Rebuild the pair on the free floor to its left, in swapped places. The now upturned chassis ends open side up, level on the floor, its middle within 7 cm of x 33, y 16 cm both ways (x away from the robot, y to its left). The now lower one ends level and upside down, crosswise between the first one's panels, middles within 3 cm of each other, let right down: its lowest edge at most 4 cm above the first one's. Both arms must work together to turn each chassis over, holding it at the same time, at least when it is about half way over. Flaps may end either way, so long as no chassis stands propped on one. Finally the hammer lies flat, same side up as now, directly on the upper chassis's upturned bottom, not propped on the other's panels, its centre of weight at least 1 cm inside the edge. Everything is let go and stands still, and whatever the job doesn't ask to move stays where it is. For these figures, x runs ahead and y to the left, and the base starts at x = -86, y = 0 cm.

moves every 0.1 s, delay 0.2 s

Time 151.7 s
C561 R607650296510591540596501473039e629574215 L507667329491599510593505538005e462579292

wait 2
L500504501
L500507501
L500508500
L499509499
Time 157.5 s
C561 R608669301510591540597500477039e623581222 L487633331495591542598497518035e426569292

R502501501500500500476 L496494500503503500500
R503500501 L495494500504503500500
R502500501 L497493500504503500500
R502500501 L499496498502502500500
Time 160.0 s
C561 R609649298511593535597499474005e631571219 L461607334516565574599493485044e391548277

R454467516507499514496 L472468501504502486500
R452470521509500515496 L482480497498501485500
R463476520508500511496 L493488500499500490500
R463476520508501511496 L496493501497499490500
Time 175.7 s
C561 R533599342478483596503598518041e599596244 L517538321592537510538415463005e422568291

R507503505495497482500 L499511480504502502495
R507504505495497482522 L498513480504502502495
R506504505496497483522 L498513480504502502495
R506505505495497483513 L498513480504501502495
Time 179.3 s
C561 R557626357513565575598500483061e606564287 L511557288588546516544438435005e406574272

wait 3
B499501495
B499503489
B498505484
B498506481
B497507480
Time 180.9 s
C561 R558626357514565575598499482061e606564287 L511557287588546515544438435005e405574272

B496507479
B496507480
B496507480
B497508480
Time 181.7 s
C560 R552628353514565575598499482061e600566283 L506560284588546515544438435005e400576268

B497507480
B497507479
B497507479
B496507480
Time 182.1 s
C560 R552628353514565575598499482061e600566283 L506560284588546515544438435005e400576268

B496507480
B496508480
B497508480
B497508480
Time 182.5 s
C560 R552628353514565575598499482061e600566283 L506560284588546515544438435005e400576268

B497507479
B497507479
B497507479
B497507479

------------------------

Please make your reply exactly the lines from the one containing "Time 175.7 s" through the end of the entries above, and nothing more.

Time 175.7 s
C561 R533599342478483596503598518041e599596244 L517538321592537510538415463005e422568291

R507503505495497482500 L499511480504502502495
R507504505495497482522 L498513480504502502495
R506504505496497483522 L498513480504502502495
R506505505495497483513 L498513480504501502495
Time 179.3 s
C561 R557626357513565575598500483061e606564287 L511557288588546516544438435005e406574272

wait 3
B499501495
B499503489
B498505484
B498506481
B497507480
Time 180.9 s
C561 R558626357514565575598499482061e606564287 L511557287588546515544438435005e405574272

B496507479
B496507480
B496507480
B497508480
Time 181.7 s
C560 R552628353514565575598499482061e600566283 L506560284588546515544438435005e400576268

B497507480
B497507479
B497507479
B496507480
Time 182.1 s
C560 R552628353514565575598499482061e600566283 L506560284588546515544438435005e400576268

B496507480
B496508480
B497508480
B497508480
Time 182.5 s
C560 R552628353514565575598499482061e600566283 L506560284588546515544438435005e400576268

B497507479
B497507479
B497507479
B497507479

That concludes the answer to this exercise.